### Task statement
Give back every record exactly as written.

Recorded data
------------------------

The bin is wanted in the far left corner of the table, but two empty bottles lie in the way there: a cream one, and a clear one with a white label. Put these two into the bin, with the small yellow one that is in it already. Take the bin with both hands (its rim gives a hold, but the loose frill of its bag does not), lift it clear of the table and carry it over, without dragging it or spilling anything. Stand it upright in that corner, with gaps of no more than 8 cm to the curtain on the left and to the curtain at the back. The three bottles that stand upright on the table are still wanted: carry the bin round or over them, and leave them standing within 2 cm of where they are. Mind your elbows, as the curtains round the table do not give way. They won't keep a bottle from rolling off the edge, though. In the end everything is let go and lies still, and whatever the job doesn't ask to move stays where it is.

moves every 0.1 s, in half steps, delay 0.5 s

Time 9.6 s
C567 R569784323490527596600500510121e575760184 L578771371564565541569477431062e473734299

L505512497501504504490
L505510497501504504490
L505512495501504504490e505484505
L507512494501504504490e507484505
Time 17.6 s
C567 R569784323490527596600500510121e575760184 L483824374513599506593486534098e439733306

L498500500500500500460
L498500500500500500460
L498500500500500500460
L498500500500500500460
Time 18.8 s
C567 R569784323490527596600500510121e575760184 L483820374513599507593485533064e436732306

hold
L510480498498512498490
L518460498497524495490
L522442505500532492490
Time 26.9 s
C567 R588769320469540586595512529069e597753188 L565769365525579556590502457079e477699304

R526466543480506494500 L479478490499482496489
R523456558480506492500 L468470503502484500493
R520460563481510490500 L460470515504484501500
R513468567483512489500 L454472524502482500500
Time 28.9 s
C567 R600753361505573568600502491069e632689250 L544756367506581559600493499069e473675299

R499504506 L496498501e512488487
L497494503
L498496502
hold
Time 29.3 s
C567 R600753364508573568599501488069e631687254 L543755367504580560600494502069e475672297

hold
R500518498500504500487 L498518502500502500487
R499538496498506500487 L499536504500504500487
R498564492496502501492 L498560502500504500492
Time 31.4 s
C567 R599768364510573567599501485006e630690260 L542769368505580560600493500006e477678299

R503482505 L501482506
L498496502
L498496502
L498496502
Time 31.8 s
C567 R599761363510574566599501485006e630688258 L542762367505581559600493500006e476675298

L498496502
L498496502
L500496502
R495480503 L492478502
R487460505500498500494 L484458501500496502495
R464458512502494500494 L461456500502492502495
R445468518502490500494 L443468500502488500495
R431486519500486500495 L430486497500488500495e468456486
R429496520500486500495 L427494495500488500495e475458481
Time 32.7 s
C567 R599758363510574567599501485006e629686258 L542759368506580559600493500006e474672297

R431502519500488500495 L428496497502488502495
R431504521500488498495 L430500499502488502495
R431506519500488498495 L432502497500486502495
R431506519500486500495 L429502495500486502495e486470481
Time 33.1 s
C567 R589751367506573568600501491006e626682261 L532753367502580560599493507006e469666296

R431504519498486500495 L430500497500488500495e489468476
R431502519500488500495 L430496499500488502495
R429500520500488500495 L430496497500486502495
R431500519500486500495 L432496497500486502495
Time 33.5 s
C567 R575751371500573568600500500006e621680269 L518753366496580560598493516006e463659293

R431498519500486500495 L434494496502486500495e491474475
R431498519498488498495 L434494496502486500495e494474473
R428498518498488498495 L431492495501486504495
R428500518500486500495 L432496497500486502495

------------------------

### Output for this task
The bin is wanted in the far left corner of the table, but two empty bottles lie in the way there: a cream one, and a clear one with a white label. Put these two into the bin, with the small yellow one that is in it already. Take the bin with both hands (its rim gives a hold, but the loose frill of its bag does not), lift it clear of the table and carry it over, without dragging it or spilling anything. Stand it upright in that corner, with gaps of no more than 8 cm to the curtain on the left and to the curtain at the back. The three bottles that stand upright on the table are still wanted: carry the bin round or over them, and leave them standing within 2 cm of where they are. Mind your elbows, as the curtains round the table do not give way. They won't keep a bottle from rolling off the edge, though. In the end everything is let go and lies still, and whatever the job doesn't ask to move stays where it is.

moves every 0.1 s, in half steps, delay 0.5 s

Time 9.6 s
C567 R569784323490527596600500510121e575760184 L578771371564565541569477431062e473734299

L505512497501504504490
L505510497501504504490
L505512495501504504490e505484505
L507512494501504504490e507484505
Time 17.6 s
C567 R569784323490527596600500510121e575760184 L483824374513599506593486534098e439733306

L498500500500500500460
L498500500500500500460
L498500500500500500460
L498500500500500500460
Time 18.8 s
C567 R569784323490527596600500510121e575760184 L483820374513599507593485533064e436732306

hold
L510480498498512498490
L518460498497524495490
L522442505500532492490
Time 26.9 s
C567 R588769320469540586595512529069e597753188 L565769365525579556590502457079e477699304

R526466543480506494500 L479478490499482496489
R523456558480506492500 L468470503502484500493
R520460563481510490500 L460470515504484501500
R513468567483512489500 L454472524502482500500
Time 28.9 s
C567 R600753361505573568600502491069e632689250 L544756367506581559600493499069e473675299

R499504506 L496498501e512488487
L497494503
L498496502
hold
Time 29.3 s
C567 R600753364508573568599501488069e631687254 L543755367504580560600494502069e475672297

hold
R500518498500504500487 L498518502500502500487
R499538496498506500487 L499536504500504500487
R498564492496502501492 L498560502500504500492
Time 31.4 s
C567 R599768364510573567599501485006e630690260 L542769368505580560600493500006e477678299

R503482505 L501482506
L498496502
L498496502
L498496502
Time 31.8 s
C567 R599761363510574566599501485006e630688258 L542762367505581559600493500006e476675298

L498496502
L498496502
L500496502
R495480503 L492478502
R487460505500498500494 L484458501500496502495
R464458512502494500494 L461456500502492502495
R445468518502490500494 L443468500502488500495
R431486519500486500495 L430486497500488500495e468456486
R429496520500486500495 L427494495500488500495e475458481
Time 32.7 s
C567 R599758363510574567599501485006e629686258 L542759368506580559600493500006e474672297

R431502519500488500495 L428496497502488502495
R431504521500488498495 L430500499502488502495
R431506519500488498495 L432502497500486502495
R431506519500486500495 L429502495500486502495e486470481
Time 33.1 s
C567 R589751367506573568600501491006e626682261 L532753367502580560599493507006e469666296

R431504519498486500495 L430500497500488500495e489468476
R431502519500488500495 L430496499500488502495
R429500520500488500495 L430496497500486502495
R431500519500486500495 L432496497500486502495
Time 33.5 s
C567 R575751371500573568600500500006e621680269 L518753366496580560598493516006e463659293

R431498519500486500495 L434494496502486500495e491474475
R431498519498488498495 L434494496502486500495e494474473
R428498518498488498495 L431492495501486504495
R428500518500486500495 L432496497500486502495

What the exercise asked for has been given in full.